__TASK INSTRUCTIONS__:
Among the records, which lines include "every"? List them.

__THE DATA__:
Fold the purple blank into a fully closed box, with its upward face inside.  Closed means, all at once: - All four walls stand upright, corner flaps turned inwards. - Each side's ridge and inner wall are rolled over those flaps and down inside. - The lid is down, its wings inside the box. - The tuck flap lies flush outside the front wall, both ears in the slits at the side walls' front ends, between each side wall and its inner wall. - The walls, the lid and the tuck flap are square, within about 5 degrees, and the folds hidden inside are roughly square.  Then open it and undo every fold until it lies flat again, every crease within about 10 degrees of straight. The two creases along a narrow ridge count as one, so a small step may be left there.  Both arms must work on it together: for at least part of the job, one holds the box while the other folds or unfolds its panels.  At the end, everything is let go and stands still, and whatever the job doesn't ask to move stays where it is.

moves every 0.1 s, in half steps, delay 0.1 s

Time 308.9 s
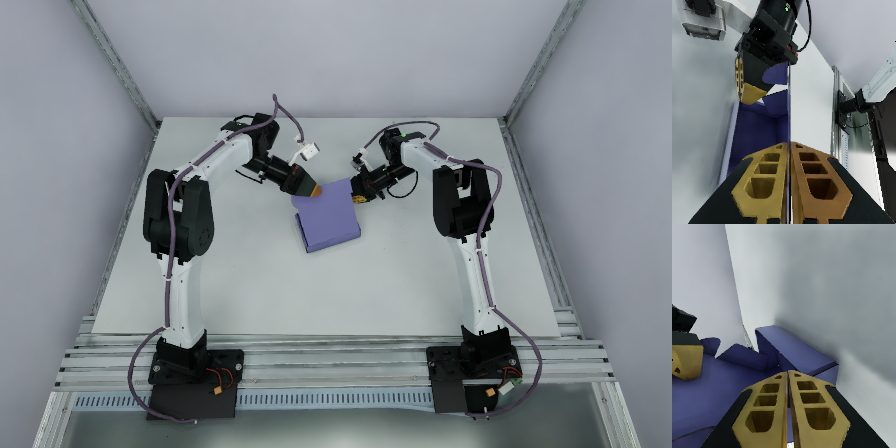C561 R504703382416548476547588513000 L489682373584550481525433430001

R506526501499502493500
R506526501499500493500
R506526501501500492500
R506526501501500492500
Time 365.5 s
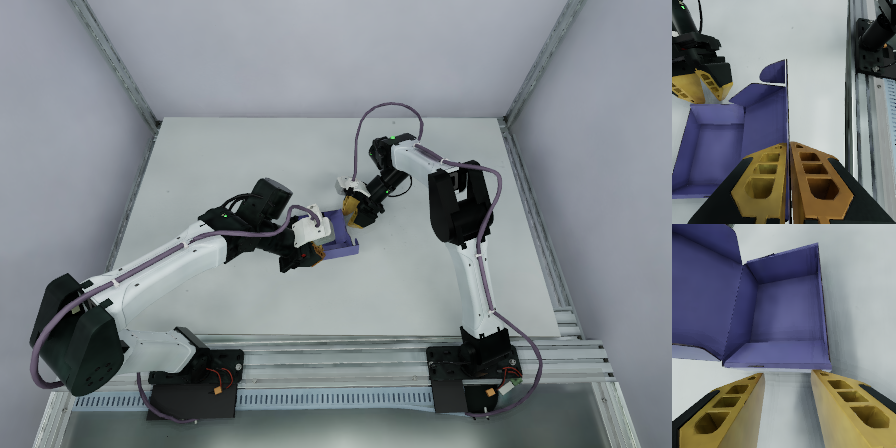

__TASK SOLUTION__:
Fold the purple blank into a fully closed box, with its upward face inside.  Closed means, all at once: - All four walls stand upright, corner flaps turned inwards. - Each side's ridge and inner wall are rolled over those flaps and down inside. - The lid is down, its wings inside the box. - The tuck flap lies flush outside the front wall, both ears in the slits at the side walls' front ends, between each side wall and its inner wall. - The walls, the lid and the tuck flap are square, within about 5 degrees, and the folds hidden inside are roughly square.  Then open it and undo every fold until it lies flat again, every crease within about 10 degrees of straight. The two creases along a narrow ridge count as one, so a small step may be left there.  Both arms must work on it together: for at least part of the job, one holds the box while the other folds or unfolds its panels.  At the end, everything is let go and stands still, and whatever the job doesn't ask to move stays where it is.
moves every 0.1 s, in half steps, delay 0.1 s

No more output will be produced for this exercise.